Ларс, слегка отошедший от «артистических ломок», уже не трясся по вечерам, хотя петь хотелось ужасно. Он-то и предложил устроить маленький пробный концерт для ремесленников и купцов.
– Давайте найдем удобное местечко. Кирхофф споет, я сыграю. Ты, Дрюкерай, скажешь приветственное слово. Ты же хоть и погорелая, но знаменитость!
Идея была встречена на ура. Перехватив инициативу, бывший газетчик составил план действий. Площадку для выступления отыскали быстро – пригодилось старое лобное место. Казней все равно не было несколько лет. Журналист раздобыл бумаги, написал объявления.
Филипп залез в неприкосновенный запас: продал жемчужину, потратил немного мелочи на шляющихся на улице пацанов. Велел им бегать по городу и зазывать людей на концерт.
Вечером следующего дня, в назначенный час, на площади собралось немало горожан. Началось выступление.
На помост вышел Дрюкерай:
– Добрый вечер, дорогие любители песен! Сегодня у нас в гостях музыкальный король Дриттенкенихрайха, золотой голос Пикельбурга, соловей иностранной песни… Встречайте, Филипп Кирхофф!
Публика зааплодировала. Певец появился в ярком цветастом наряде, сшитом из множества лоскутков. На голове Филиппа покоилась аляповатая шапочка, увенчанная тремя павлиньими перьями.

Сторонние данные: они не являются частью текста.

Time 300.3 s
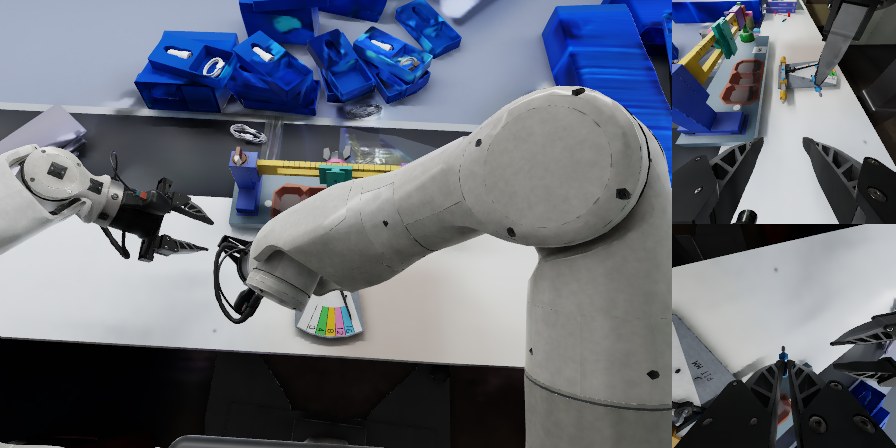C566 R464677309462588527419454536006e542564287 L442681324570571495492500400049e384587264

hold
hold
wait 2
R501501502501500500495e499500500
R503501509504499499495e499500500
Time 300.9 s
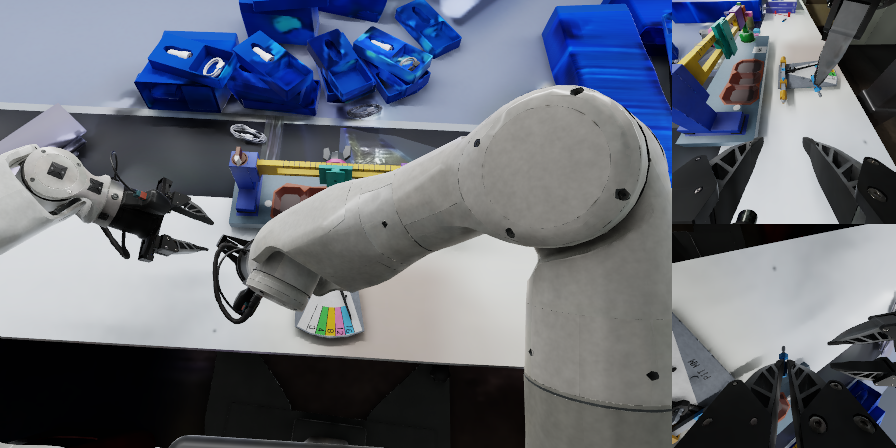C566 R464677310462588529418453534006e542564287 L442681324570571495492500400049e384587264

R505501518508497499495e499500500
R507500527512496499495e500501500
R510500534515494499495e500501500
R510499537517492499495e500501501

– Пугало какое-то, – зашептались зрители.
– Здравствуй, Стольноштадт! – выкрикнул Филипп. – Не вижу ваших рук.
Люди недоуменно уставились на ладони. Кое-кто нерешительно помахал певцу, мол, не волнуйся, руки на месте, это у тебя с глазами непорядок.
– А народ-то у вас не пуганный настоящим зрелищем, – прошептал Кирхофф Дрюкераю.
– Варвары, – ответил бывший газетчик, двигаясь к авансцене.
– Друзья! В Дриттенкенихрайхе сейчас, увы, война. Но тамошняя публика любит хорошую музыку, и ей страшно… – Самодеятельный конферансье закашлялся. – Ей страшно нравится наш гость! Давайте перед концертом я задам Филиппу несколько вопросов. От вашего, как говорится, лица.
– Валяй! – донеслось откуда-то сзади.
Это был голос кузнеца, простого, но очень сильного мужика.
– Тогда сразу вопрос. Как вы достигли такой бешеной популярности?